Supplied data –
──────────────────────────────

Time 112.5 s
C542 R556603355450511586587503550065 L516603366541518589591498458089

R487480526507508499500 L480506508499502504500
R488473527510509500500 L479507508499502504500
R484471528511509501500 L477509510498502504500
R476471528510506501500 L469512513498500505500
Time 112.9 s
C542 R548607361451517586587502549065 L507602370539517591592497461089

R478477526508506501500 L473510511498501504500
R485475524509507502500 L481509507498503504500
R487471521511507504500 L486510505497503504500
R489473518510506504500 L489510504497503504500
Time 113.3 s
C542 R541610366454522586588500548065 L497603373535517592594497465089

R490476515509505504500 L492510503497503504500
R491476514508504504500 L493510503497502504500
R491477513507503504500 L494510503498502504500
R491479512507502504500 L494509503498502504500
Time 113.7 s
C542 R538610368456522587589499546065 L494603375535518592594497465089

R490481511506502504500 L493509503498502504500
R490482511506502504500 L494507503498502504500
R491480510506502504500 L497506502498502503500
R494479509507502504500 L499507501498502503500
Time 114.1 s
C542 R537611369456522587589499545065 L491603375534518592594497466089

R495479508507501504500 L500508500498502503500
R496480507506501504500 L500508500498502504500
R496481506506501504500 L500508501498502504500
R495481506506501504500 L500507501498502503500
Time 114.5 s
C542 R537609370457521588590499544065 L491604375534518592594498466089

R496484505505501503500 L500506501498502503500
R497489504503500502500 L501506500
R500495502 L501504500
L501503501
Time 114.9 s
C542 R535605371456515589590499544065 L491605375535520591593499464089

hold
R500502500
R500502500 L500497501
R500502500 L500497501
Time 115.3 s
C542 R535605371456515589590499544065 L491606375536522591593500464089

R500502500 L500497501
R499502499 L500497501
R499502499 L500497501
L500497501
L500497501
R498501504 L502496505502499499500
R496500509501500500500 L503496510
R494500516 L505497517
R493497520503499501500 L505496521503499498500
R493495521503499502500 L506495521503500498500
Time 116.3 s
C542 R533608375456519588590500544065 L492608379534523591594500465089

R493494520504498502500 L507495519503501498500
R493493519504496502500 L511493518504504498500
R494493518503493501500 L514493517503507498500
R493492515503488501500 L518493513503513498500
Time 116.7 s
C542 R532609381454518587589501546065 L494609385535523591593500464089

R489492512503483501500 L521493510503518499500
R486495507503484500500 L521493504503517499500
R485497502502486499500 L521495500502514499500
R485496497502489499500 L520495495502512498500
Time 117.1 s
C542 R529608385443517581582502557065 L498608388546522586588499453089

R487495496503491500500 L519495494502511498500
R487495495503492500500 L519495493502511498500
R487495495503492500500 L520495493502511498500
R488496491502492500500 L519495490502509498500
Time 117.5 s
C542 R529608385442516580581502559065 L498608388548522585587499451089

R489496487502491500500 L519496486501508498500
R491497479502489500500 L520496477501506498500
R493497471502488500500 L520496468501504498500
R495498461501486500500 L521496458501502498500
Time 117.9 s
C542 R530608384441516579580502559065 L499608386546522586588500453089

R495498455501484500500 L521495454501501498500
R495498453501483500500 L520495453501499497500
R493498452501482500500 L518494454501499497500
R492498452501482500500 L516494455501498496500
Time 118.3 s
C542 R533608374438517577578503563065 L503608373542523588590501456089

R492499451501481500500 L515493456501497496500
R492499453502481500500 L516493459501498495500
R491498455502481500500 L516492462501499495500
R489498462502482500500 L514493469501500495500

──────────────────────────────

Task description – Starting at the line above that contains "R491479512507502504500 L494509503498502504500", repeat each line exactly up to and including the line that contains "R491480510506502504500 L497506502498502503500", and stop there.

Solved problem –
R491479512507502504500 L494509503498502504500
Time 113.7 s
C542 R538610368456522587589499546065 L494603375535518592594497465089

R490481511506502504500 L493509503498502504500
R490482511506502504500 L494507503498502504500
R491480510506502504500 L497506502498502503500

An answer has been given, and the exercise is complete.